A strong CD4+ T cell helper response should be elicited by a vaccine candidate in order to obtain strong B cell responses. Antigen-specific T-cell proliferation is a major technique for assessing the functional capacity of CD4+ lymphocytes to respond to various stimuli. Spleens from euthanized immunized subjects, like mice, may be removed at different time points (ten weeks, three and six months) and single cell suspensions prepared. Red blood cells are lysed with ACK lysing buffer (BioSource) and cells washed twice in RPMI-10 supplemented with 10% FBS. Splenocytes are seeded in 96-well microtiter flat bottom plates (106 cells/well) in triplicate and stimulated with Anthrax PA or RV N protein at experimentally determined concentrations. After a three-day incubation period, cells can be labeled with [3H]thymidine (1 μCi/well) for an additional 12-18 hours. The plates are harvested and [3H]thymidine incorporation measured by liquid scintillation counting. To ensure cells are healthy during the assay, triplicate wells of splenocytes will also be incubated with PHA (10 μg/ml) as a positive control. Stimulation index will be calculated as follows: Stimulation index=(experimental count−spontaneous count)/spontaneous count). Adjustment of the amount of antigen used for stimulation and time for stimulation can be modified to get reliable and reproducible results in this assay system.

EXAMPLE 8

This prophetic example describes the in vitro protection assay. Whereas the initial screening by an ELISA assay for anti PA antibodies is the fastest method to follow the humoral responses in immunized mice, the reduction of cytotoxicity on RAW 264.7 mouse macrophages or CHO-CL6 is the better system to analyze if these antibodies are protective. This system is based on the treatment of cells with a lethal combination of PA plus LF. Preincubation of PA with the sera of immunized mice will indicate the potency of this approach to reduce cytotoxicity. PA neutralization assays can be performed with both RAW264.7 (mouse macrophage) and CHO-CL6 cell lines. RAW264.7 cells (mouse macrophage cell line): Serial dilutions of sera from immunized mice are incubated with 100 ng Anthrax PA for one hour at room temperature (RT) to allow neutralization, followed by addition of 500 ng/ml LF. The antiserum-toxin mixture is added to RAW264.7 cells are plated in 96-well plates at a density of 30,000-35,000 cells/well the day before. Each tested dilution can be made in triplicate wells. Cells are incubated at 37° C. for 4 h and cell viability is determined by the addition of 3-[4,5-dimethylthiazol-2-yl]-2,5-diphenyltetrazolium bromide (MTT). Viable cells convert the MTT to an insoluble blue pigment, which is measured. Results may be plotted and analyzed with Prism software (GraphPad Software Inc., San Diego) as the percentage viability of control wells containing LF without PA. CHO-CL6 cytotoxicity assays are performed similarly to RAW264.7 macrophages, with two exceptions: 1) the cells are plated at a lower density of 15,000 cells/well, because after the addition of the toxins (50 ng/ml FP59), cells will be incubated 48 h prior to MTT addition; 2) FP59, a recombinant toxin consisting of the N-terminal PA-binding portion of LF fused to the ADP-ribosylation domain of Pseudomonas exotoxin A will be used in place of LF because CHO cells are not lysed by lethal toxin. EC50 values may be determined for three independent assays as above. Neutralization by rabbit polyclonal anti-PA antibody 5308 will serve as positive control and sera from wild-type RV RNP immunized mice as a negative control for both assays.

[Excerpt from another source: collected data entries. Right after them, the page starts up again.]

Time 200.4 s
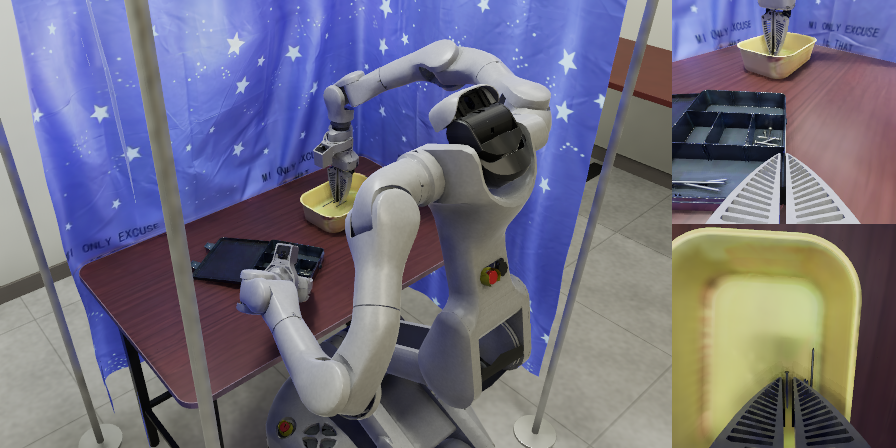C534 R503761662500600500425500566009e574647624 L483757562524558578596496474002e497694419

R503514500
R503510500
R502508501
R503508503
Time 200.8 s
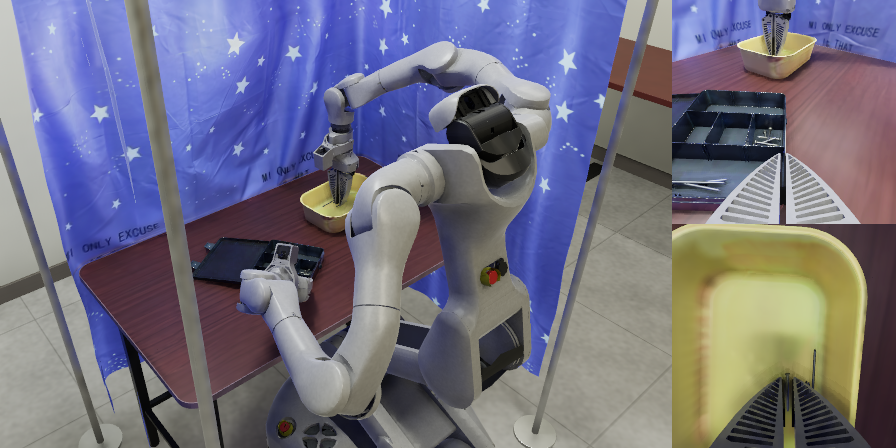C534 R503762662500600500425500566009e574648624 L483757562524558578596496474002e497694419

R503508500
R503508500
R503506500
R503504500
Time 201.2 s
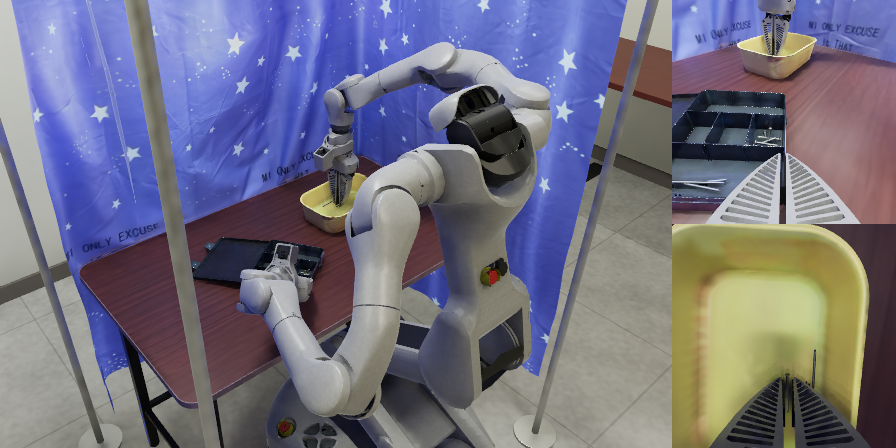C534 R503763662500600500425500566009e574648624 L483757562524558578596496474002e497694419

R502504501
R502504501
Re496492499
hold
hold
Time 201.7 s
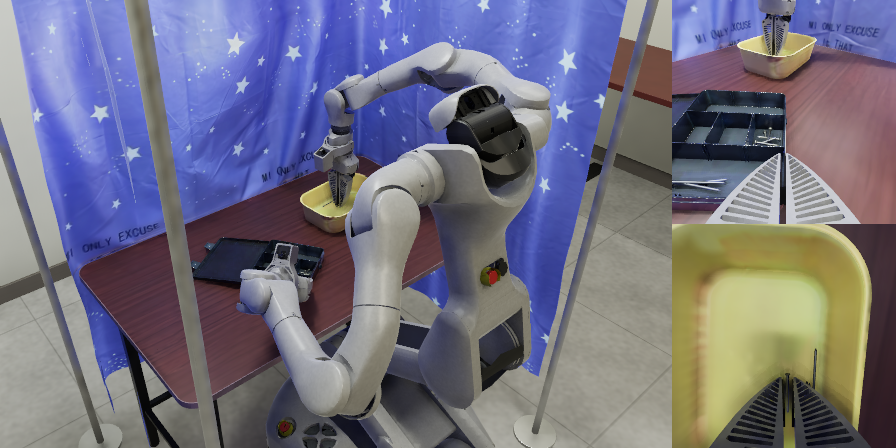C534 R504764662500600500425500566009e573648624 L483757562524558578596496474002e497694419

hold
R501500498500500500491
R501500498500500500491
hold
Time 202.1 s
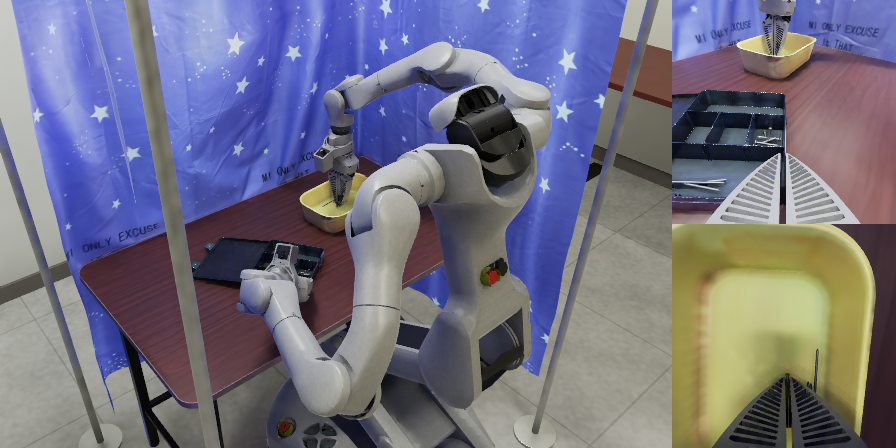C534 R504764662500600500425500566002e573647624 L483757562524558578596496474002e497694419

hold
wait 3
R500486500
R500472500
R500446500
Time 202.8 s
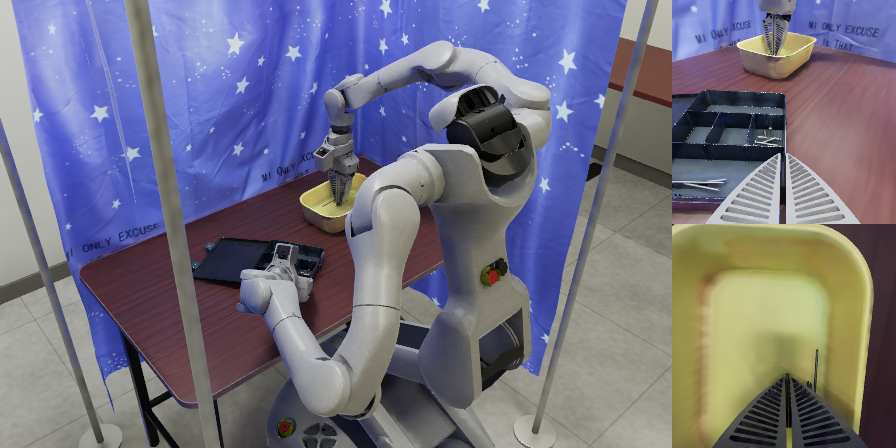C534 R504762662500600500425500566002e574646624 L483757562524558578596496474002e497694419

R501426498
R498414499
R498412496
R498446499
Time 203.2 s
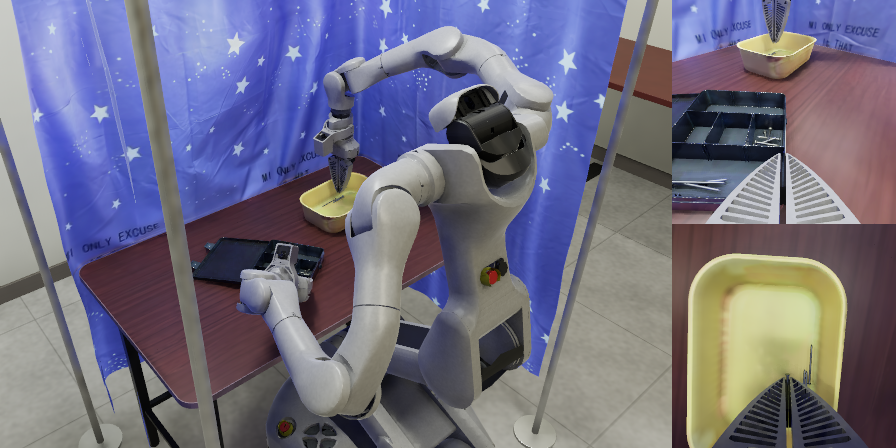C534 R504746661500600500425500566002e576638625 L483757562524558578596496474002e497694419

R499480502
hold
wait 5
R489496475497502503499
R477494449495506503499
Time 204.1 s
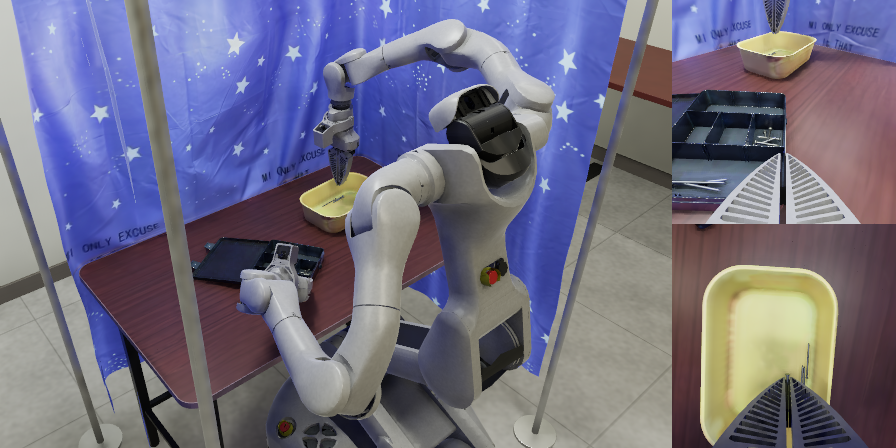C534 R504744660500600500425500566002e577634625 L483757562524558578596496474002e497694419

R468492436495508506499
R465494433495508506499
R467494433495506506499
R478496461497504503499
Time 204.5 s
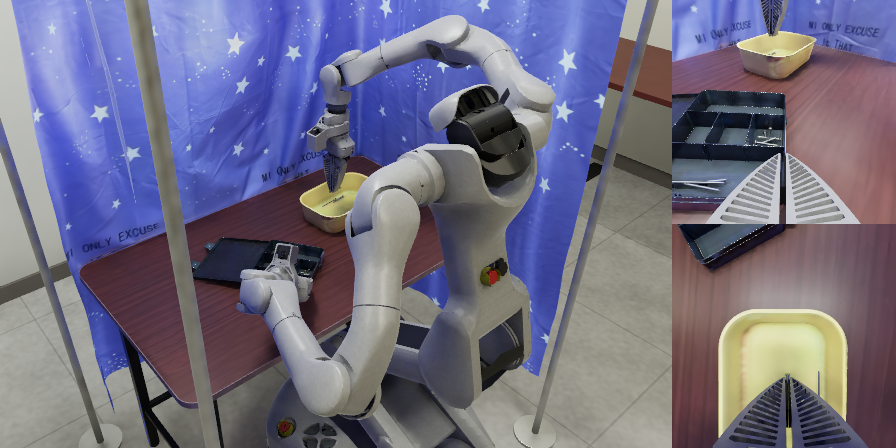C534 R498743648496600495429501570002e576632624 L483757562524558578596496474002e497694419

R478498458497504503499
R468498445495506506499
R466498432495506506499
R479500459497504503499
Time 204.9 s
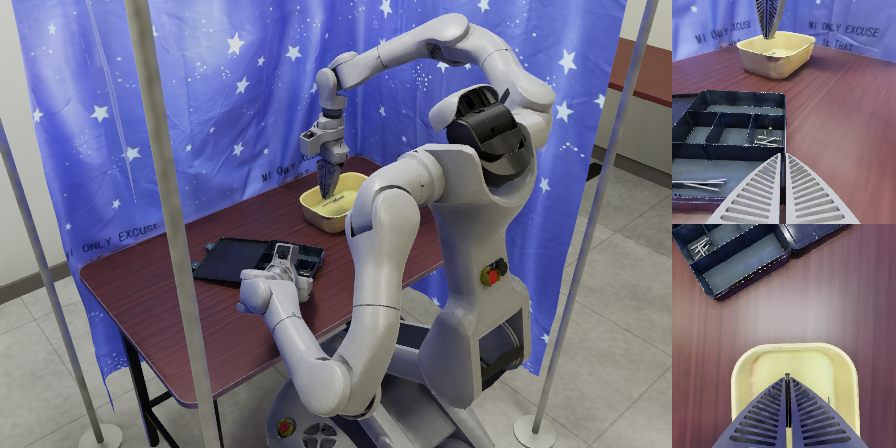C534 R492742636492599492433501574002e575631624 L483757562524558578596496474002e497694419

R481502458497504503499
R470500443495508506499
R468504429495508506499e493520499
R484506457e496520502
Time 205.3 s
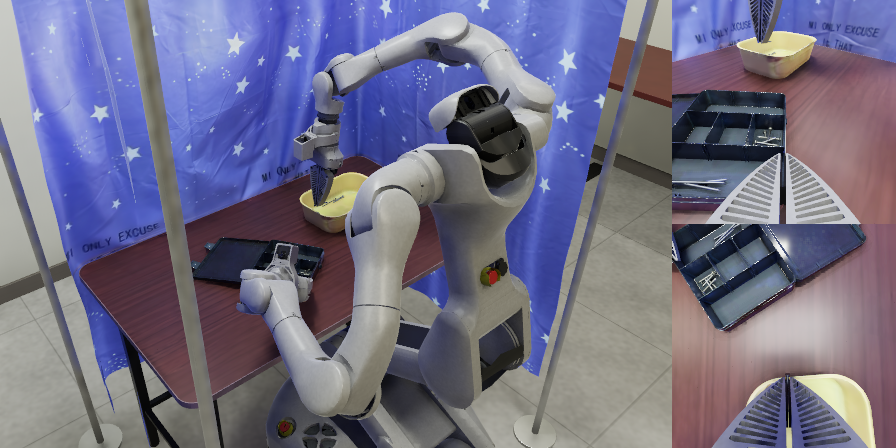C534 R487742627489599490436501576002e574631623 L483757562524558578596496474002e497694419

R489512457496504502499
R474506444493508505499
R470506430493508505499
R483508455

Two challenge assays may be used in mice. The first is based on the challenge with PA and LF, the second uses infectious Anthrax spores. In vivo protection experiment. The experiments listed above will indicate the best immunization methods regarding the antigen used and immunization timing. Using this immunization schedule, groups of ten immunized BALB/c and a control group of ten mice can be inoculated i.v (tail vein injection) of a mixed combination of purified PA and LF proteins (60 μg of PA and 30 μg of LF per mouse in PBS); this equals five 50% lethal doses (LD50). Where it is determined that different preparations of PA and LF result in different LD50, new preparations can be made and re-tested for their LD50 in BALBs nice.

EXAMPLE 9

This prophetic example describes the nucleotide sequence of the mouse PRPa (prion protein) and sequence representing the protease resistant core within the mouse PrP molecule (AA 90-230) for cloning in frame to the 3′ end of the RV N, as described previously (supra) for generation of a recombinant Nfu-prion fusion construct. The primer that can be used to fuse these sequences, the prion protein or the protease resistant core of the prion protein, in frame with RV N are listed below. Based on studies with a recombinant RV expressing a Nfu-GFP protein (SEQ ID NO: 30) (supra), it is expected that it will be possible to recover an RV expressing the RV N prion fusion (or the protease resistant core of the prion protein fusion) proteins as an extra gene. It is expected that these proteins will be incorporated into the recombinant RNPs as seen for GFP. Because the prion protein is a relatively large protein, this protein might be incorporated in a lower amount. If this is the case the smaller protease resistant core of the prion protein should be incorporated at least as efficiently as GFP.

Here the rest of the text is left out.